何せ桜花賞が圧巻。あの落ちついた競馬っぷりは鞍上がこの馬の能力を微塵も疑っていないからこそ。凄いエンジンを持っていると想像する。まして2000もあるこの距離なら無事に3冠は達成する筈。

当然にオークスで2着のハーパー。春よりパワーアップして女王にどこまで迫れるか。秋をいい形で迎えたマスクトディーヴァとモリアーナ。共にインパクトの強い戦いぶりであった。さらに前進あるのか。

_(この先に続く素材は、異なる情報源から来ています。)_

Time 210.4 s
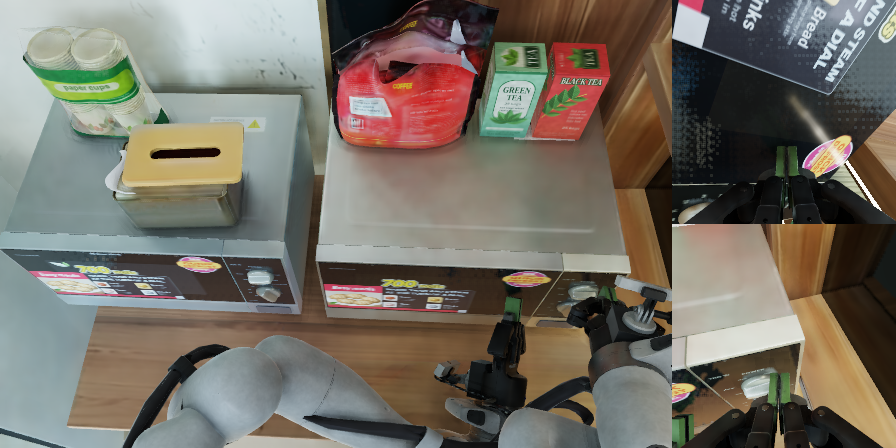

夏に輝いたドゥーラは馬体を戻してこれるか。馬券をちょこっと買いたい相手はシランケドにシンリョクカ。人気以上に仕事をするタイプだ。

【毎日王冠の回顧】

23年10月8日(日)東京11R 毎日王冠(G1)芝1800m)
  • エルトンバローズ
  • (牡3、栗東・杉山厩舎)
  • 父:ディープブリランテ
  • 母:ショウナンカラット
  • 母父:ブライアンズタイム


終わってみれば、伸びゆく3歳馬が勝って、2,3着にGⅠ馬が迫った。そんな構図なのだが、直線のあと400からの攻防が手に汗握るほどに面白い追い合いでの決着となった。

完璧に乗れて最高の結果を出したエルトンバローズと西村淳也J。ハナ、ハナ差の2、3着とはなったが流石の脚を見せたソングラインとシュネルマイスター。アドマイヤハダルもアタマ差での4着と大健闘なのだが、前の3頭のデッドヒートには霞む。

レースはウインカーネリアンが先頭となり1000Mを59・5とスローに落とす。そんな流れで2頭のGⅠ馬は真ん中よりも後ろ。いや、ソングラインはそんな後ろではなかったのが、遅い流れを嫌い後ろから前へと出る馬が居た。3F過ぎにはソングラインとシュネルマイスターがほぼ同じ位置になっていた。後ろにはアドマイヤハダル、最後方にはジャスティンカフェ。縦の位置が少しずつ狭まって4コーナーへと近づくが位置どりはそう変わらず。2列めの内で進めていたエルトンバローズは前が開くのを待つ。

ソングラインとシュネルマイスターはそのまま馬群の後ろで直線へと入ってきた。あと400で後ろからのアドマイヤハダルとジャスティンカフェは大外へ追いつく。ソングラインは外にデュガが居て前も狭い。シュネルマイスターはまったく前の隙間がないあと200を前に外へ大きく進路を変えたシュネルマイスター。エルトンバローズがいちばん前に出る。アドマイヤハダルの内で前が開けたソングラインが脚を伸ばす。シュネルマイスターは大外へ出して前を追う。

完全にエルトンバローズが勝利の態勢。だがゴールが近づくにつれ外の3頭、それもアドマイヤハダルを挟んだ2頭の伸びが凄い。ゴールの瞬間は追う方の勢いが勝っていた様に思えたが、エルトンバローズが先にゴールしていた。リーディングを突っ走る杉山晴厩舎と若い人馬が躍動した瞬間であった。